The profile of the U.S. trade position today is that of a nation being economically colonized—one that is purchasing high value-added commodities and manufactured goods from abroad and paying for them with the export of agricultural commodities, massive foreign borrowing, and the liquidation of its own national assets.
Replying that the United States survived the disappearance of buggy-whip makers misses the point: The industries we have abandoned have not disappeared; they have only disappeared from America. Indeed, communist China is becoming a world power by manufacturing the products our elites thought were beneath us. The decline of American manufacturing is not the natural result of Japan and Germany rebuilding their factories after World War II, but of our decision to allow Japanese and German goods unfettered access to our market. Nor can the outsourcing of manufacturing be justified by Ricardian comparative advantage, which assumes the immobility of labor and capital. Instead, as Paul Craig Roberts points out, it is a form of labor arbitrage, as mobile capital seeks the cheapest labor it can find. And the same mentality that led to the disappearance of much of manufacturing is now leading to the disappearance of the service jobs we had been told would sustain us. Princeton economist Alan Blinder has estimated that 28-39 million jobs are offshoreable in the near future. Industries are being told that the smart thing to do is to send their accounting and computer and engineering jobs overseas. I recently came across a trucking-industry publication that chided American trucking companies for being too patriotic and ignoring the profits that could be made by sending their accounting work to India. Then there is the other side of globalization, the mass importation of foreigners to drive down the wages paid to Americans. This phenomenon is hardly limited to agricultural laborers. We import 65,000 H-1B visa holders each year to do engineering work in the United States, and legislation has been introduced to triple that number. Since the U.S. government is simultaneously importing foreigners to drive down engineering wages and pursuing free-trade policies that destroy the manufacturing sector, is it any wonder that Americans with an aptitude for engineering are getting degrees in law or business?

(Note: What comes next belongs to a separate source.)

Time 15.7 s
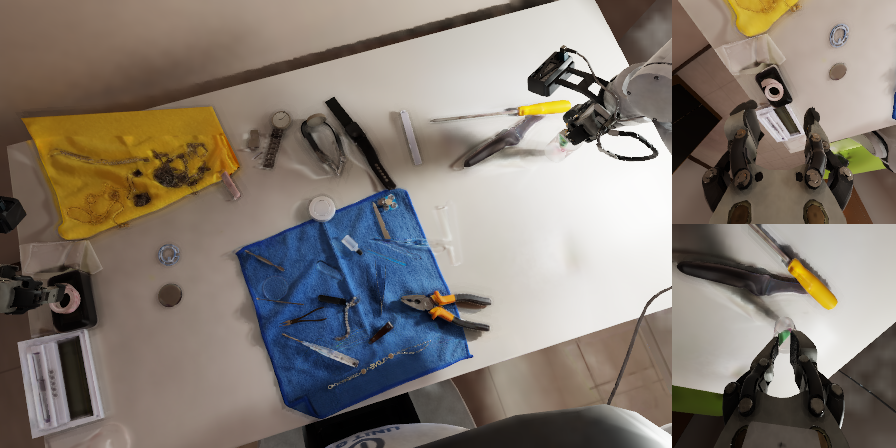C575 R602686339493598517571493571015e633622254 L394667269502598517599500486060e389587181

Of course, not all parts of our New Economy are faring poorly. As John Derbyshire keeps reminding us, government is doing very well. The average government worker now makes more than the average employee in the private sector. The richest metropolitan area in the country is the D.C. metro area. Of the 50 counties with the highest percentage of people aged 25-34 earning over $100,000 per year, 16 of them are in the Washington area. Then there is the financial sector. Between 1973 and 1985, the share of domestic profits going to the financial-services industry was never higher than 16 percent. That number has risen to 41 percent. And there is this arresting statistic, which a commenter noted on Steve Sailer’s website: In 2008, the three top U.S. hedge-fund managers earned $2.5 billion, $2 billion, and $1.5 billion respectively—in total, more than the 70,000 people who graduated with bachelor’s degrees in engineering in 2008 put together. Their average starting salary was $56,921.

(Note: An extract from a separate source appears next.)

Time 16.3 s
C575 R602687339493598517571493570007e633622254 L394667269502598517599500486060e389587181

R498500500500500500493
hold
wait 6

Is an economy dominated by the government and financial sectors good for America? The downside of too much government is well known to conservatives, and the downside of having too large a financial sector should be increasingly clear. Wall Street does not do much for Main Street. Lawrence Mitchell, a professor of business law at George Washington University, notes that
empirical evidence is clear that the American public stock market rarely has been a significant factor in financing industrial enterprises in the United States. The only American business sector to rely upon public stock issuances as an important source of financing public activity is the financial industry itself.

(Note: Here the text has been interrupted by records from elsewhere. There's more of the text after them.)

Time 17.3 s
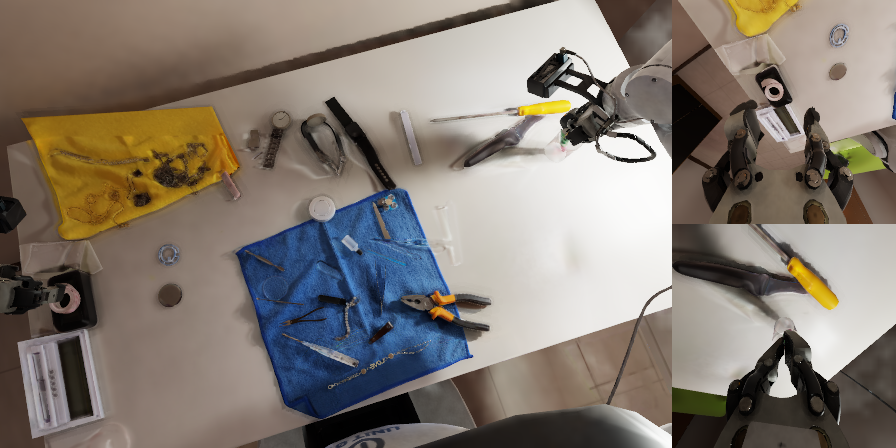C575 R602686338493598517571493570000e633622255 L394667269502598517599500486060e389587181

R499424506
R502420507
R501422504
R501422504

Mitchell’s examination of data going back to the 1950’s leads him to conclude that “America’s economy is increasingly based on finance, and our public financial markets principally are financing finance.” That is not to say that Wall Street does not have an impact on Main Street. Wall Street has acted as a cheerleader for globalization for many years.
And Wall Street helped trigger the latest recession. As University of South Carolina law professor William Quirk noted in Chronicles (“The Financial Crisis,” News, February 2009),
There are two crises. One is the “troubled asset” crisis, caused by subprime mortgages. That problem is finite and should be fairly easy to solve: Either let the loans fall where they may or guarantee the bad mortgages. But amazingly, the total losses from the crisis far exceed the bad mortgages, which brings us to the second crisis—the derivative crisis where “sophisticated” parties bet on anything.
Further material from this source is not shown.